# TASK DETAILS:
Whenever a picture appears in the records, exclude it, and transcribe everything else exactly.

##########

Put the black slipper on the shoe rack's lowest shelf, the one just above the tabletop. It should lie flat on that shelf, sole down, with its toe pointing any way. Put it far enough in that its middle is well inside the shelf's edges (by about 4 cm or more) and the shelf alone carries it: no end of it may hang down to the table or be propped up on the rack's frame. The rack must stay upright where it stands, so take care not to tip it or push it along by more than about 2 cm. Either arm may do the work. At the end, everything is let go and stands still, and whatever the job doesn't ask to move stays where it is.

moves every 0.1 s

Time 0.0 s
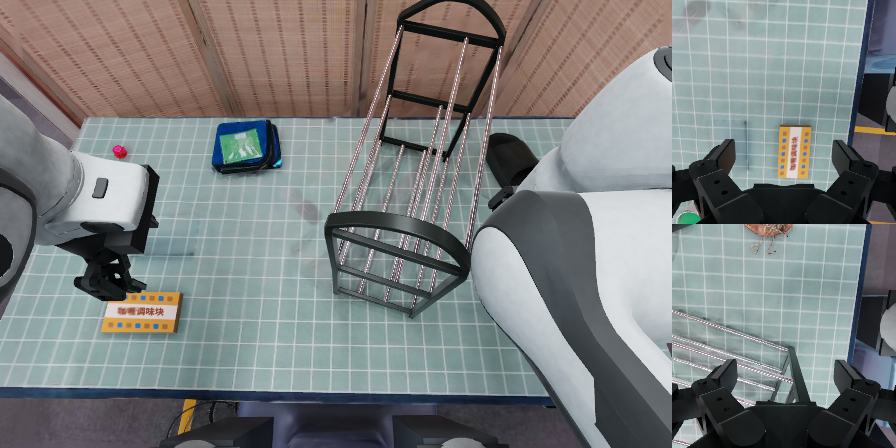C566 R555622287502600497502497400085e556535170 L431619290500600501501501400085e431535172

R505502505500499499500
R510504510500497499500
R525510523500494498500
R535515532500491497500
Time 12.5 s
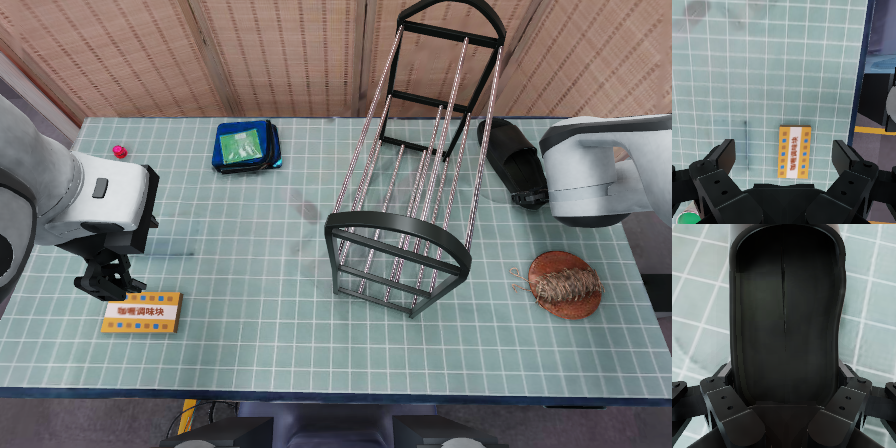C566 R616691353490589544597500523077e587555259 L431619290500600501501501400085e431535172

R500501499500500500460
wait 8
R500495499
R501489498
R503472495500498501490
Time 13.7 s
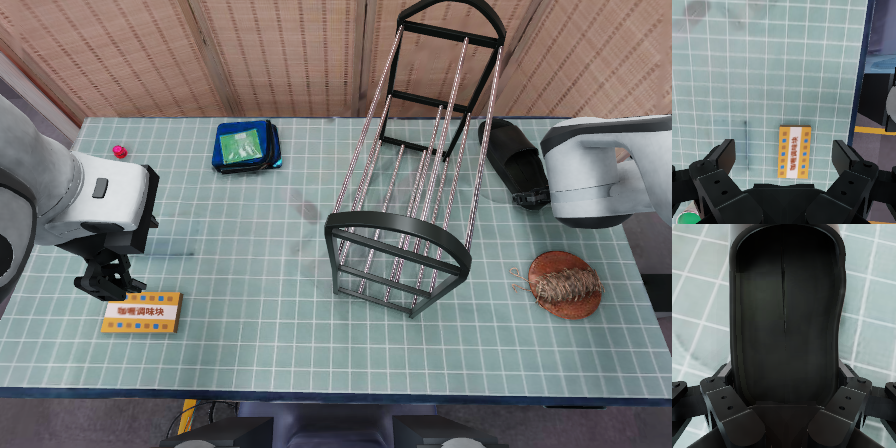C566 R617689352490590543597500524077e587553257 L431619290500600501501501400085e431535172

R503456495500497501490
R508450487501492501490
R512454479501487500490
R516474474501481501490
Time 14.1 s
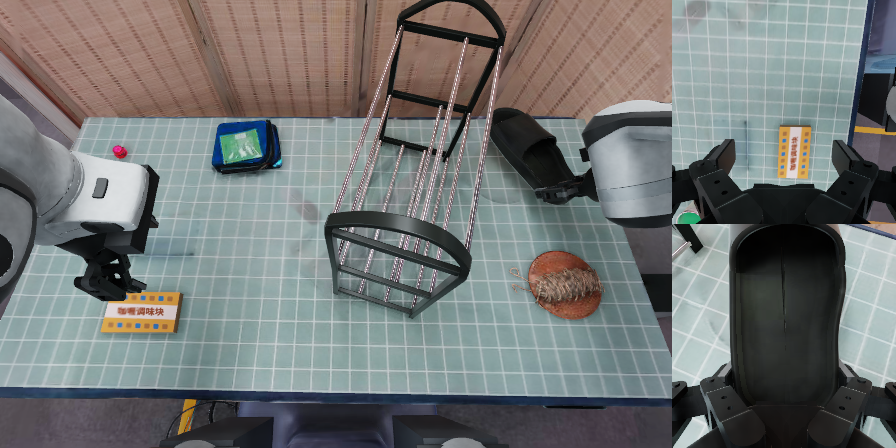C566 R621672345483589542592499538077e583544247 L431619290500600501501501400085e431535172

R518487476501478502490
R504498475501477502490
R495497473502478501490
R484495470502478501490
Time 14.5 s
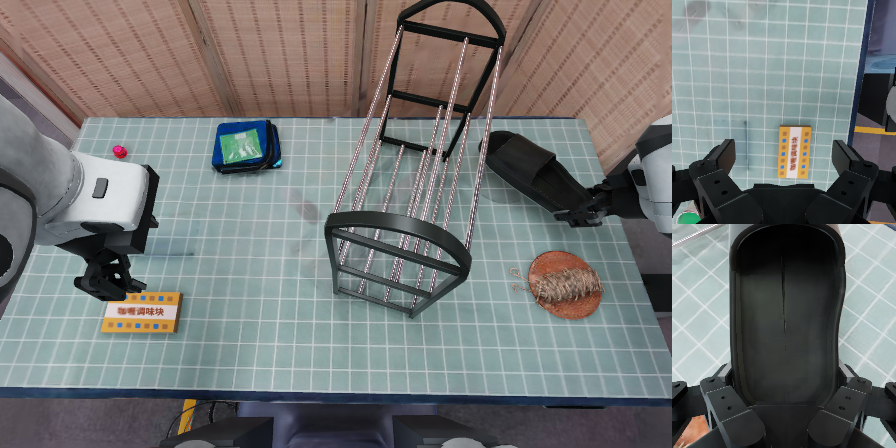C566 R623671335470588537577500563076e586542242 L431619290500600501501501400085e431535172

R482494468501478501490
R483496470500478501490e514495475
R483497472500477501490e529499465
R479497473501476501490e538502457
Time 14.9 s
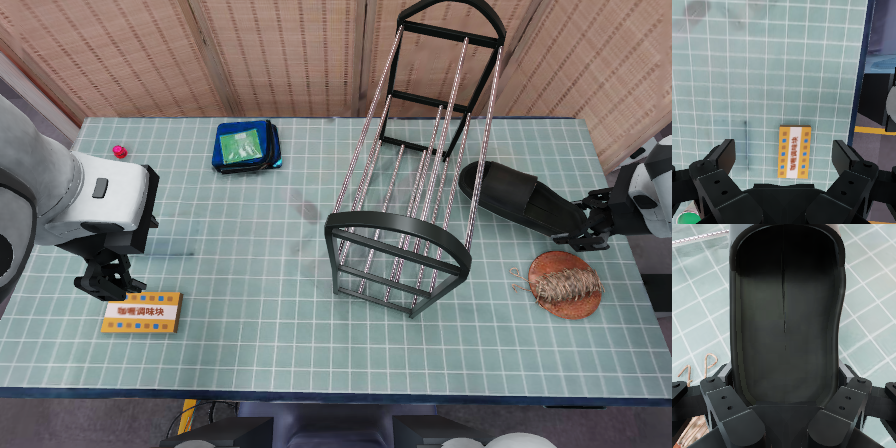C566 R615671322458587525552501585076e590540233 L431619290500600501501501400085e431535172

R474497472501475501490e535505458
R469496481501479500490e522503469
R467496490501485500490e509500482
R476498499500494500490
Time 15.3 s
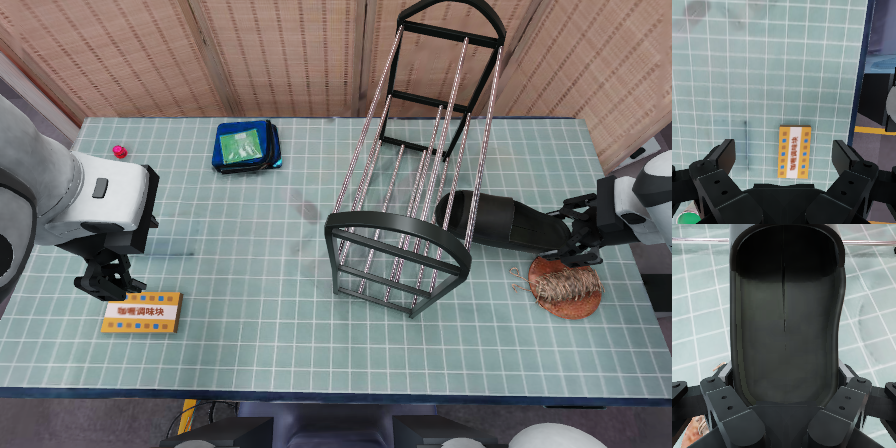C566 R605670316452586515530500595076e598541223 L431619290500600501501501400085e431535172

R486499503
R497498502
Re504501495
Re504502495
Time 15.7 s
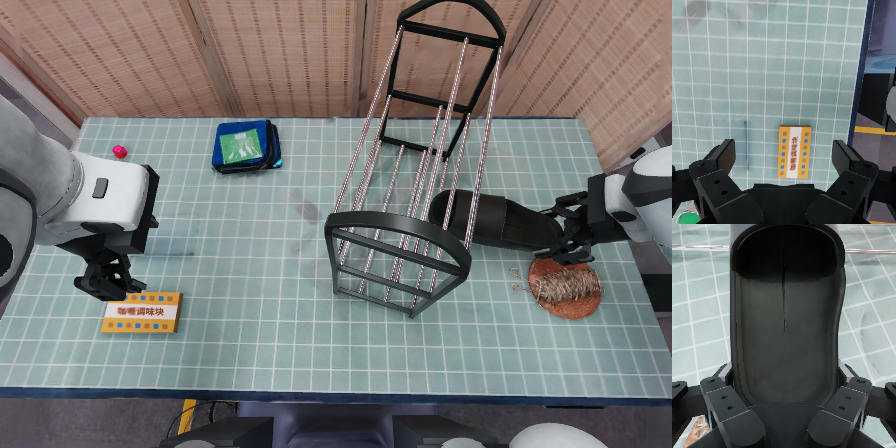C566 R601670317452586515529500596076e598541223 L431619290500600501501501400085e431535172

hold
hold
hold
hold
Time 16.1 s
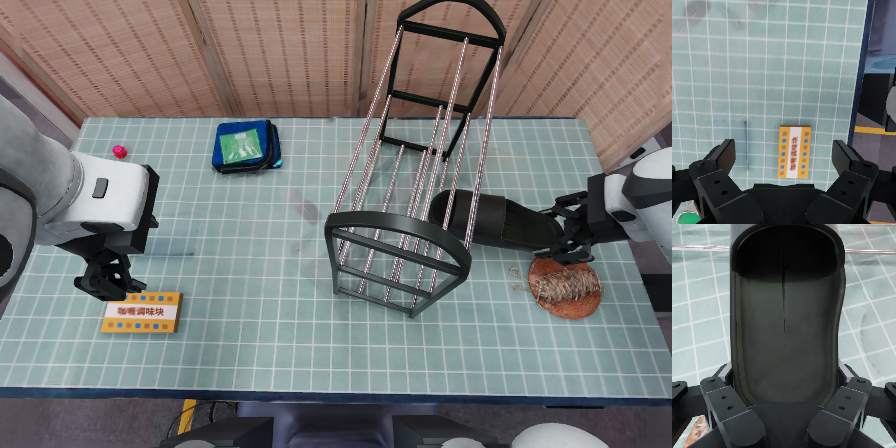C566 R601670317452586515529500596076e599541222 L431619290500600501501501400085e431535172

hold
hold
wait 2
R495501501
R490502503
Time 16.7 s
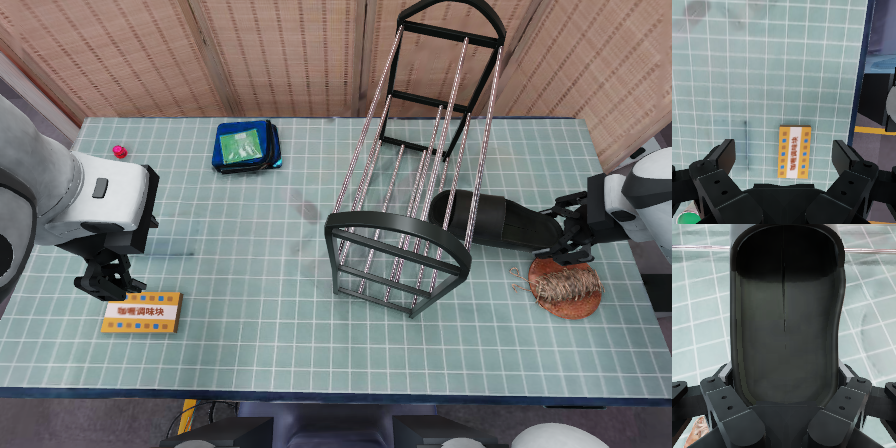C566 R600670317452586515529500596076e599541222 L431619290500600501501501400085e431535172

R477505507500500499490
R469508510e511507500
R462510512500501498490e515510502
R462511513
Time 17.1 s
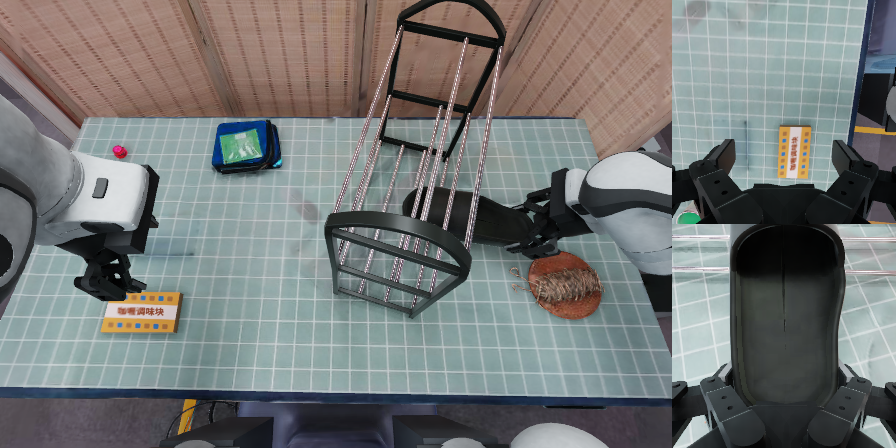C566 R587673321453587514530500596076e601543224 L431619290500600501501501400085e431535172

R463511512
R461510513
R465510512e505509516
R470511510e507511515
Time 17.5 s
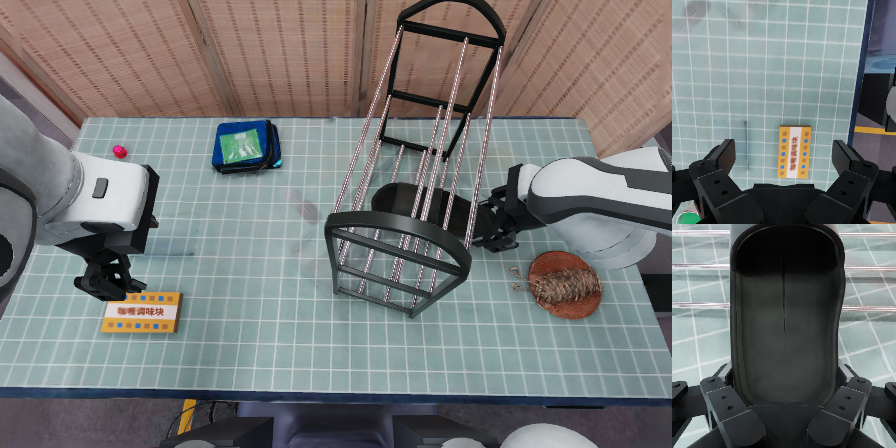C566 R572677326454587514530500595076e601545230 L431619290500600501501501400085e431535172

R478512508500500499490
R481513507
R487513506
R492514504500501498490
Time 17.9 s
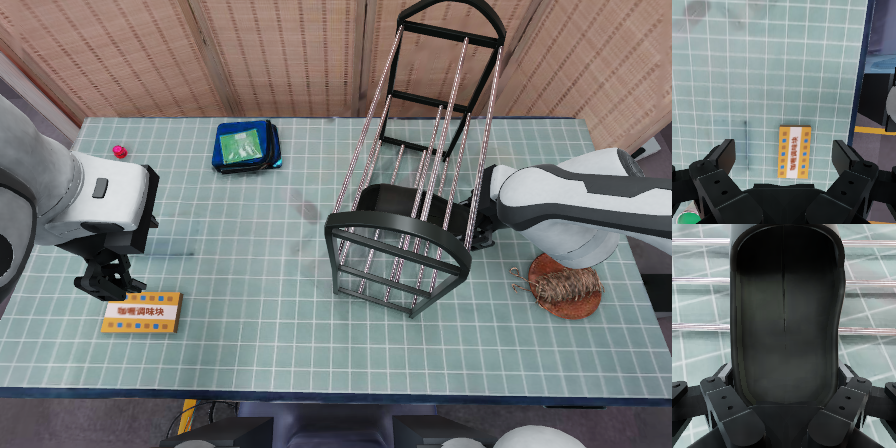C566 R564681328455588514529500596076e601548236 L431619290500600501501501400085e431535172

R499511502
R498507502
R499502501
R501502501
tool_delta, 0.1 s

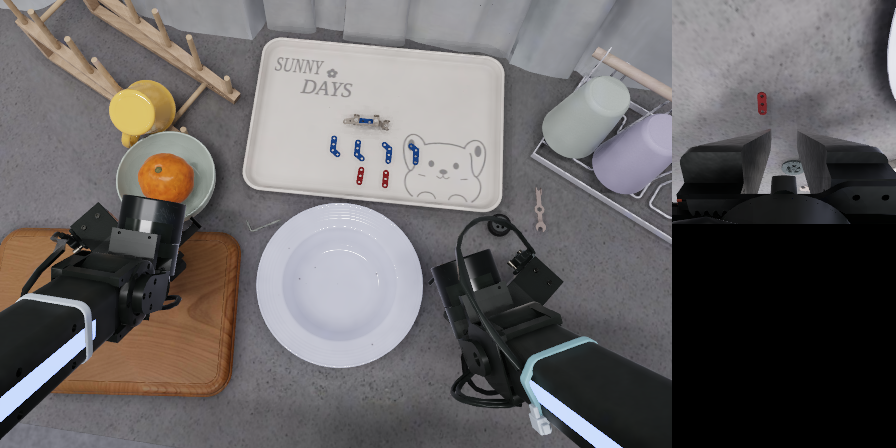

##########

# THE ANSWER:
Put the black slipper on the shoe rack's lowest shelf, the one just above the tabletop. It should lie flat on that shelf, sole down, with its toe pointing any way. Put it far enough in that its middle is well inside the shelf's edges (by about 4 cm or more) and the shelf alone carries it: no end of it may hang down to the table or be propped up on the rack's frame. The rack must stay upright where it stands, so take care not to tip it or push it along by more than about 2 cm. Either arm may do the work. At the end, everything is let go and stands still, and whatever the job doesn't ask to move stays where it is.

moves every 0.1 s

Time 0.0 s
C566 R555622287502600497502497400085e556535170 L431619290500600501501501400085e431535172

R505502505500499499500
R510504510500497499500
R525510523500494498500
R535515532500491497500
Time 12.5 s
C566 R616691353490589544597500523077e587555259 L431619290500600501501501400085e431535172

R500501499500500500460
wait 8
R500495499
R501489498
R503472495500498501490
Time 13.7 s
C566 R617689352490590543597500524077e587553257 L431619290500600501501501400085e431535172

R503456495500497501490
R508450487501492501490
R512454479501487500490
R516474474501481501490
Time 14.1 s
C566 R621672345483589542592499538077e583544247 L431619290500600501501501400085e431535172

R518487476501478502490
R504498475501477502490
R495497473502478501490
R484495470502478501490
Time 14.5 s
C566 R623671335470588537577500563076e586542242 L431619290500600501501501400085e431535172

R482494468501478501490
R483496470500478501490e514495475
R483497472500477501490e529499465
R479497473501476501490e538502457
Time 14.9 s
C566 R615671322458587525552501585076e590540233 L431619290500600501501501400085e431535172

R474497472501475501490e535505458
R469496481501479500490e522503469
R467496490501485500490e509500482
R476498499500494500490
Time 15.3 s
C566 R605670316452586515530500595076e598541223 L431619290500600501501501400085e431535172

R486499503
R497498502
Re504501495
Re504502495
Time 15.7 s
C566 R601670317452586515529500596076e598541223 L431619290500600501501501400085e431535172

hold
hold
hold
hold
Time 16.1 s
C566 R601670317452586515529500596076e599541222 L431619290500600501501501400085e431535172

hold
hold
wait 2
R495501501
R490502503
Time 16.7 s
C566 R600670317452586515529500596076e599541222 L431619290500600501501501400085e431535172

R477505507500500499490
R469508510e511507500
R462510512500501498490e515510502
R462511513
Time 17.1 s
C566 R587673321453587514530500596076e601543224 L431619290500600501501501400085e431535172

R463511512
R461510513
R465510512e505509516
R470511510e507511515
Time 17.5 s
C566 R572677326454587514530500595076e601545230 L431619290500600501501501400085e431535172

R478512508500500499490
R481513507
R487513506
R492514504500501498490
Time 17.9 s
C566 R564681328455588514529500596076e601548236 L431619290500600501501501400085e431535172

R499511502
R498507502
R499502501
R501502501
tool_delta, 0.1 s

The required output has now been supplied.